要旨: |
木星の雲対流は地球大気の場合と同様に, 平均的な大気構造の決定に重要な役割を担っていると考えられている. しかし, 表面の厚い雲のために, 雲対流が生じると考えられる高度領域の全てを観測することは困難であり, 木星大気における雲対流と平均的大気構造との関係については未だ明らかとなっていない.

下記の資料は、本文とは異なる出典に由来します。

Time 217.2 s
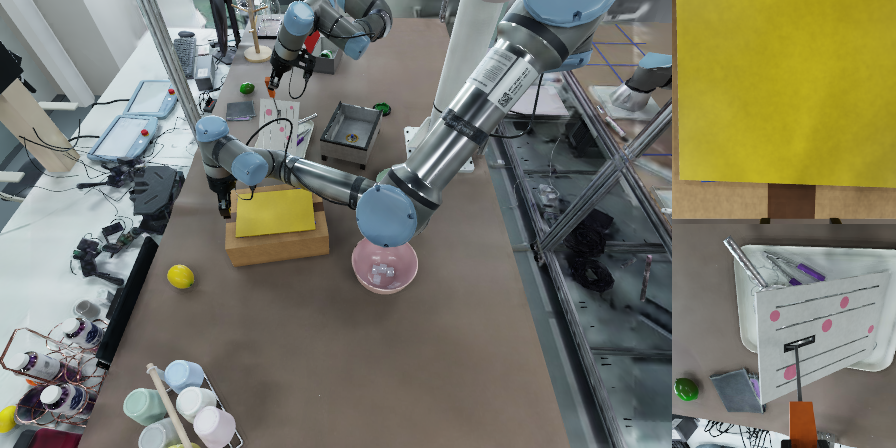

そこで我々は, H2O と NH3 の凝結および NH4SH 生成反応を考慮した数値流体モデルを開発し, 雲の生成消滅が繰り返された結果として決まる統計的平衡状態での大気構造を調べた. 得られた大きな特徴は, 間欠的に強い積雲がH2O 凝結高度から対流圏界面まで発達することである. このような積雲の発達に伴う鉛直輸送によって, 平均的な凝結成分気体と雲の鉛直分布はこれまで受け入れられてきた平衡熱力学計算の結果を元にした 3 層構造から大きく変化する.H2O と NH4SH の雲は NH3 凝結高度より上空にまで存在する一方で, NH3とH2S 蒸気はそれぞれの凝結高度ではなく H2O 凝結高度より減少を始める.
得られた NH3 蒸気の混合比の鉛直分布は, NH3 雲の雲底付近で NH3 蒸気の存在度が太陽組成よりも小さいという点で, これまでの電波観測の結果と整合的であった.